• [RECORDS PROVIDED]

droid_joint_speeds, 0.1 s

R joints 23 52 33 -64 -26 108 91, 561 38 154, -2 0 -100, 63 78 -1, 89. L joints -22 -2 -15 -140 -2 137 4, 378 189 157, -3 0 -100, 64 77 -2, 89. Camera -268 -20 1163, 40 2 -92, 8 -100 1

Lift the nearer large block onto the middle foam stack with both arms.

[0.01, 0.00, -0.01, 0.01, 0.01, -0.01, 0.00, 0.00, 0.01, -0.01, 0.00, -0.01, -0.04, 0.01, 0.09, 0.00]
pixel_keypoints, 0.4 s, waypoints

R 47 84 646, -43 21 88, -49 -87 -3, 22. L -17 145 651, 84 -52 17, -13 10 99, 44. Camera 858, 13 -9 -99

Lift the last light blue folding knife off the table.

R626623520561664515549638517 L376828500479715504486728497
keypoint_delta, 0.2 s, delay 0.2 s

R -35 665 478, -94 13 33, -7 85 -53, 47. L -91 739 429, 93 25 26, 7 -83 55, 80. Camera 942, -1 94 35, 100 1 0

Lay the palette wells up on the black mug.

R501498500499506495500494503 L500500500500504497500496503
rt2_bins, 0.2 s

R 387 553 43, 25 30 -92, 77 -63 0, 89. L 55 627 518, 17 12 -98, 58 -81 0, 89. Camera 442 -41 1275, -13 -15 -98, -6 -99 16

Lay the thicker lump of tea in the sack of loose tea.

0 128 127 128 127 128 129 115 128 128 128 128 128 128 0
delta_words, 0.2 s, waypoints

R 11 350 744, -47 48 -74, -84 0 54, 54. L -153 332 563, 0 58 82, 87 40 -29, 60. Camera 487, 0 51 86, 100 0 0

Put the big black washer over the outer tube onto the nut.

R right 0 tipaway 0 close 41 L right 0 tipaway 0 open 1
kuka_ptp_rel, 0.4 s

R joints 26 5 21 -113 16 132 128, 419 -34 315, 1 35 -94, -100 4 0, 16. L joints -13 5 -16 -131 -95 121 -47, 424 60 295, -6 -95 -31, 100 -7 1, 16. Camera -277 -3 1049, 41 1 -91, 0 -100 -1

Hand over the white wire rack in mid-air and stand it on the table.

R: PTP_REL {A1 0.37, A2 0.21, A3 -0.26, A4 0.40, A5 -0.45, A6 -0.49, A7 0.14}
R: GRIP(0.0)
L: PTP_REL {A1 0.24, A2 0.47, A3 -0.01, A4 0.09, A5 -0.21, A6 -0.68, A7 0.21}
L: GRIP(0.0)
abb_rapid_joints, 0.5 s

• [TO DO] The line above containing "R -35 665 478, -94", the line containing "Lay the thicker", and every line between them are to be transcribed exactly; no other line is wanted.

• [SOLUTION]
R -35 665 478, -94 13 33, -7 85 -53, 47. L -91 739 429, 93 25 26, 7 -83 55, 80. Camera 942, -1 94 35, 100 1 0

Lay the palette wells up on the black mug.

R501498500499506495500494503 L500500500500504497500496503
rt2_bins, 0.2 s

R 387 553 43, 25 30 -92, 77 -63 0, 89. L 55 627 518, 17 12 -98, 58 -81 0, 89. Camera 442 -41 1275, -13 -15 -98, -6 -99 16

Lay the thicker lump of tea in the sack of loose tea.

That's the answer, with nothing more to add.